Leone wants to work closely with the local school districts in the County. As of today, he’s already met with twelve of the County’s local school district superintendents.
“One of the things that I’m seeing is that the County Office of Education can help our local districts through expanded support of teacher training,” he said. “In addition, we want to encourage school districts to implement programs that advance academic achievement, and to help engage parents in their students’ success.”
Prior to being elected to the Concord City Council, Leone served for 16 years as an elected member of the Mt. Diablo Hospital District Board, as well as Chairman of the Board of the John Muir Hospitals, and the City’s Planning Commission.
Leone invites anyone interested in learning more to contact him at RonaldLeone@comcast.net.
the attachments to this post:
Hi Mr. Leone
I wish you all the best, and will support you.
G.Cheema
Ron is a good man and has the political experience as a Council Member & Mayor, combined with his decades of work as a teacher and administrator to be a very viable candidate for County Superintendent of Education!!
Ron has my full support and endorsement.
This is not a person I would vote for ever.

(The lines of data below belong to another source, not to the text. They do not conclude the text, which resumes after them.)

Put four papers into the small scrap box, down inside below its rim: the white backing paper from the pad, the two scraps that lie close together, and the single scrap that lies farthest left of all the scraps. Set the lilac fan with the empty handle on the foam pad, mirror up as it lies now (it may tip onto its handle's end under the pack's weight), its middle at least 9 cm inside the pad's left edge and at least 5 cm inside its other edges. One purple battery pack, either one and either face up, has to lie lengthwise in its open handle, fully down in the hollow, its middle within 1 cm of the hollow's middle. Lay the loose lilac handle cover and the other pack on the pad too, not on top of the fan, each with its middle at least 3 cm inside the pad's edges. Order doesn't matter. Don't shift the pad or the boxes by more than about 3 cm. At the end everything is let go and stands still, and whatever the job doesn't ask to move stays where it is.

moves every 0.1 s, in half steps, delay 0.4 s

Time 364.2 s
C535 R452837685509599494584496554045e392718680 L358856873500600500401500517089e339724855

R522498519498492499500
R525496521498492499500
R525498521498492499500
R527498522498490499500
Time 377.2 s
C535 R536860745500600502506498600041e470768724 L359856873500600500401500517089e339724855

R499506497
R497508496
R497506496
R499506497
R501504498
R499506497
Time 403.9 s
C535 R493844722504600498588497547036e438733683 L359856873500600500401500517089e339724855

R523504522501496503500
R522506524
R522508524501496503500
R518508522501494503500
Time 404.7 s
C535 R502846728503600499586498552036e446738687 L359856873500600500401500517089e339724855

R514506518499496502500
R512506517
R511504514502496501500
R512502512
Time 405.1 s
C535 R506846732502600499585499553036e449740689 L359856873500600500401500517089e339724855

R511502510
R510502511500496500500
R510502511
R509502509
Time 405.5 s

He fouled up the Gas City settlement and cost the district a lot of money. I was at the hearing they allowed the public in. He has not been honest as a Concord council member and milked the Concord
community Hospital district of every dime he could. Has experience yes but nothing about it is commendable. He is also responsible for the mess with the awarding of the Concord Naval Weapons Construction to a very questionable company even though at some point he had to recuse himself.
great! another “feed at the trough” pro union hack. We need to stop sending admin types to higher office. it’s the same old same old. don’t expect change til we the voters force it. stop promoting failure upwards!
I have known Ron for many years. He is one of the most honest, sincere people out there. He has always looked out for, and done the best for his community, the schools and the children he serves. Ron is a man of honor. One that you can trust to make the hard decisions.
As a Concord City Council person Leone has been awful, especially in the area of steering tax dollars back to residents. Leone has done nothing to replace Concord’s tiny rat-trap library, a library many call the “Shame of the City”. His primary – only focus really – has been working to raise the pay and pension packages of police officers. He is almost completely controlled by the PD labor union. When a big vote takes place he has to make a phone call to the PD labor union bosses to get his marching orders. Locals call the police department labor union bosses Leone’s “overlords”. Leone’s claim to fame while serving on the council is his “work” getting huge sums of money to fight criminal gangs. In fact, we don’t have a gang problem in Concord, homes are 650K and up, gang members can’t afford to live in Concord, any more than they can afford to live in Orinda or Lafayette. The PD has manufactured Concord’s “gang problem” to keep the PD budget sky high. The huge sums of money flowing into the PD – to fight pretend gangs – is being used to hike PD wages into the stratosphere, and to finance 140,000 PD managers, who will be retiring with 120 K pensions (for life) The big losers have been Concord’s children. The council has catered to adults only – notably Concord’s seniors – they have the votes, children can’t vote so they get nothing out of Leone and his cronies on the Concord Council. I can’t think of a worse guy to elect Superintendant, he cares nothing about kids, he doesn’t listen – accept to FATCATS who write big campaign checks, and to the greedy Concord PD labor union.